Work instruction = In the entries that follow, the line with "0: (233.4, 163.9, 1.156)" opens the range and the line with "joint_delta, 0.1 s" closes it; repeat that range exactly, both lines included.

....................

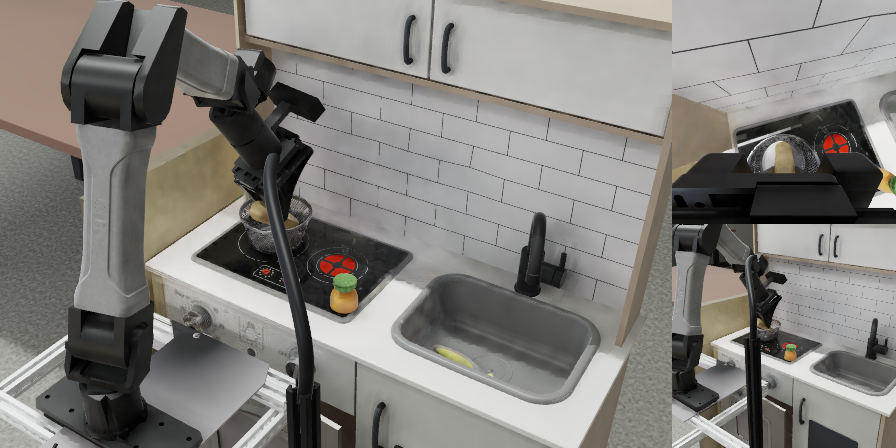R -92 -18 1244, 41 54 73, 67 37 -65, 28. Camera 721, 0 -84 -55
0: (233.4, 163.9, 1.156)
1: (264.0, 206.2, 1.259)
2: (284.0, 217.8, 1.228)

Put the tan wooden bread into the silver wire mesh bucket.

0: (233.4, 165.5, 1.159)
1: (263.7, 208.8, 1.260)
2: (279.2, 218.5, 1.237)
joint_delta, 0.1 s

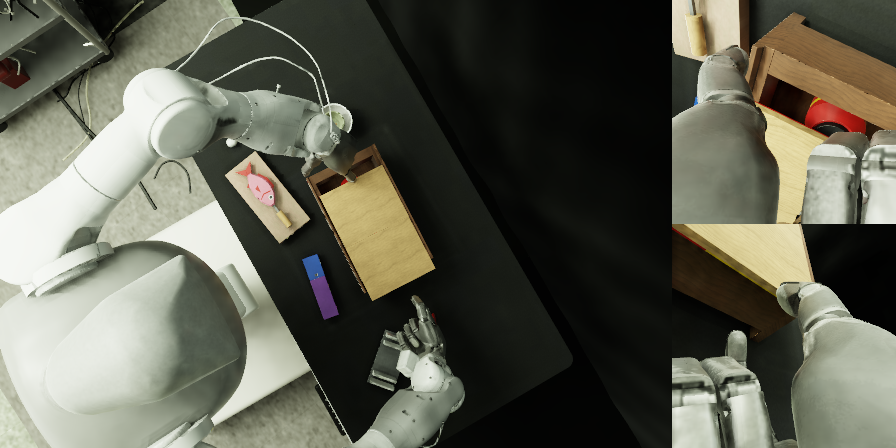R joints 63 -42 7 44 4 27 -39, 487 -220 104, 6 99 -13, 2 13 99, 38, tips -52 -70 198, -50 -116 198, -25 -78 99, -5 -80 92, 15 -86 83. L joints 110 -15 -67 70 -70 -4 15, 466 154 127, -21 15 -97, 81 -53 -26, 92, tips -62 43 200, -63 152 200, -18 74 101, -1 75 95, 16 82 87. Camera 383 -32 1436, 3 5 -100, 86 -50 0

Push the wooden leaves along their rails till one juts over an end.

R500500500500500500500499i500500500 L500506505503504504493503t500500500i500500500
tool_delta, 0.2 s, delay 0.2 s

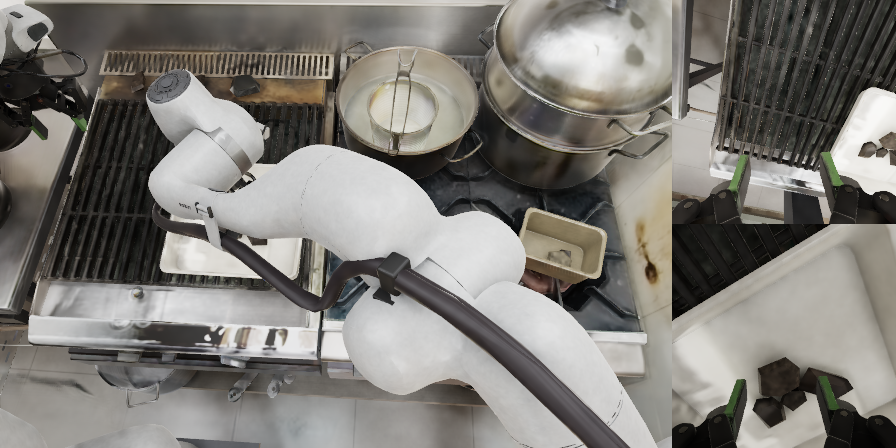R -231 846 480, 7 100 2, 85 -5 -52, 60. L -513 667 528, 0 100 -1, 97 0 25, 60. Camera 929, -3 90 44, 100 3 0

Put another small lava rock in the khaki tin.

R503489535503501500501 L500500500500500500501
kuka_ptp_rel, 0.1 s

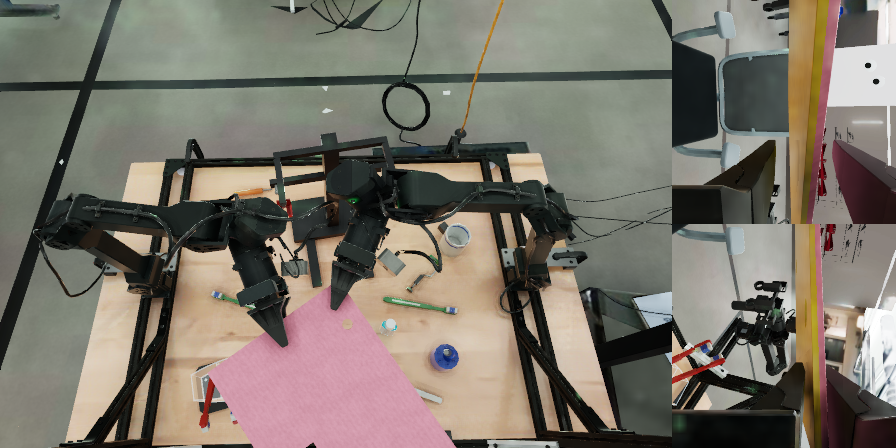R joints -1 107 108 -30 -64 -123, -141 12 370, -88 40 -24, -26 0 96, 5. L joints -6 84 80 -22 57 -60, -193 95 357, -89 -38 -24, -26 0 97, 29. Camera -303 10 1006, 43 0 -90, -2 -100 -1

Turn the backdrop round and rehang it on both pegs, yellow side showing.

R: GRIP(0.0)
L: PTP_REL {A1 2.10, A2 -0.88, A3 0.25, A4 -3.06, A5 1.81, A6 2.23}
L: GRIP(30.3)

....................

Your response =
0: (233.4, 163.9, 1.156)
1: (264.0, 206.2, 1.259)
2: (284.0, 217.8, 1.228)

Put the tan wooden bread into the silver wire mesh bucket.

0: (233.4, 165.5, 1.159)
1: (263.7, 208.8, 1.260)
2: (279.2, 218.5, 1.237)
joint_delta, 0.1 s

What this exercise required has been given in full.